Telefon son kez çaldı ve kapandı. Ağlamak üzereydim ama sinirden. Ayakkabılarımı kapının önüne fırlattım umarım yarın erkenden annem kalkıp bu düzeni görmezdi. Birkaç dakika merdivenlerde oturduktan sonra kendimi toparladım. Burada uyuyamazsın Çağla, hayır.
Sürünerek çıkmayı başarıyordum. İkinci kata geldiğimde annemlerin odasından sesler duymaya başladım. Hâlâ uyanıklardı. Babam neden telefonu açmadı acaba diye düşünmeden edemedim.
Kafam pek yerinde olmasa da konuştuklarını dinlemeden geçmiyordum. Merak duygusu. İnsanın başına ne gelirse ya meraktan ya da... Her neyse işte.
"Senden iğreniyorum." Duyduğum cümleyi idrak etmem birkaç saniyemi aldı. Doğru mu duymuştum? Babam mı söylüyordu bunu cidden?
"Ne zaman böyle birine dönüştün? Hani yaptığım her şeyi destekleyecektin?" Annemdi. Yine her zamanki gibi otoriter ve dik duruşlu. Ona hayrandım hep hayrandım.
"Utanmadan bunu söyleyebiliyor musun?" Babam her zaman olduğu gibi çok fazla sessiz konuşurdu. Aşırı sinirli olsa bile yakıp geçmezdi. Sabırlıdır. Bu evdeki tüm herkesin aksine. Beyza istisnaydı. O da burada değildi. "Sen o hakkı 22 sene önce kaybettin Meltem."
Uykuya dalıyor gibi hissediyordum. Vücudum artık hiçbir şekilde beni taşımıyordu. Kendimi zorluyordum ama artık gerçeği ayırt edemiyordum. Kulağıma gelen sesleri duymuyordum sadece sözcüklerden ibaret anlamsız şeyler gibiydi.
"Bana onu ver dedim." İlk defa babamın sinirli sesini duyar gibi oldum.
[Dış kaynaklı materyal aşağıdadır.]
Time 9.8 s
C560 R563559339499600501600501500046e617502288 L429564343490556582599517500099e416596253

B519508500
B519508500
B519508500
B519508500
Bunun bile kendi hayal ürünü olduğunu düşünmeye başlamışdım.
"Sen şeytansın." Ardından annemin kahkahasını duydum. Daha sonra da kulaklarımda tokat sesi çınlandı. Kendimi teslim ediyordum. Beynim çoktan durmuş gibiydi.
19 Ocak 2022.
Suzy'yi yatağına bırakıp aşağı indim. Beyza, Serkan ve annem. Üçü de sessiz bir şekilde oturmuşlardı. Sofaraya geçtim. Konuşmaya lüzum yoktu. Anlaşılan herkes gergindi. Bir an neden aşağıya indiğimi sorguladım.
Suskunluk anlamsız bir şekilde beni bıktırmıştı. Gürültü yaparak dikkat çekmek istiyordum ama kimse beni umursamıyordu. Ağzıma bir tane zeytin atıp hepsinin yüzünü tek tek inceledim. Çok saçmaydı. En azından bulunduğumuz durum.
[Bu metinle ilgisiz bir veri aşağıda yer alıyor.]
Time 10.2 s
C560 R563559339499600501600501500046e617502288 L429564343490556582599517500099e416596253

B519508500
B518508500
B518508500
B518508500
"İlginç detaya rastladım." O kadar sessizliğe alışmışım ki Serkan konuşmaya başlayınca anlam veremedim. O ve ilginç detay? Öyle mi söylemişti?
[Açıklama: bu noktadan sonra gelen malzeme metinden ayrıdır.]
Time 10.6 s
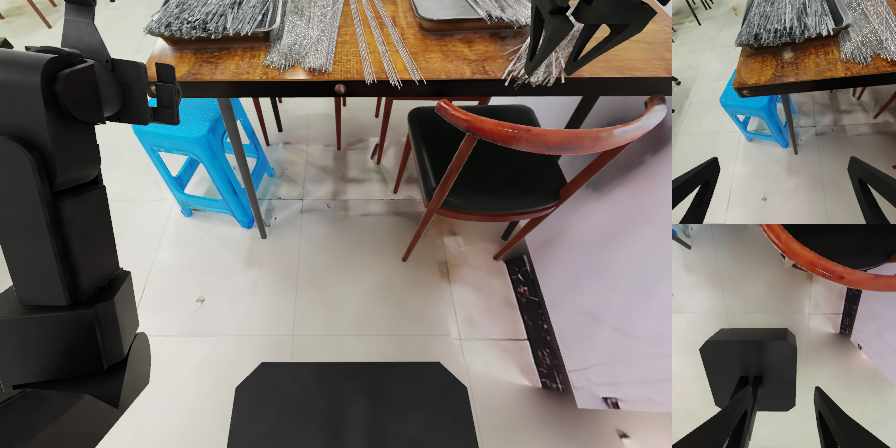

" Ne zamandan beri bu senin işin oldu?" Ağzımdaki peyniri zar zor yutmaya çalışıyordum. Dediklerimi anladı mı onu bile bilmiyorum.
"Ukala olma Çağla." Anneme sert bakış attım. Neden herkes benim üzerime geliyor gibi hissediyordum? Yoksa cidden fazla mı abartıyordum?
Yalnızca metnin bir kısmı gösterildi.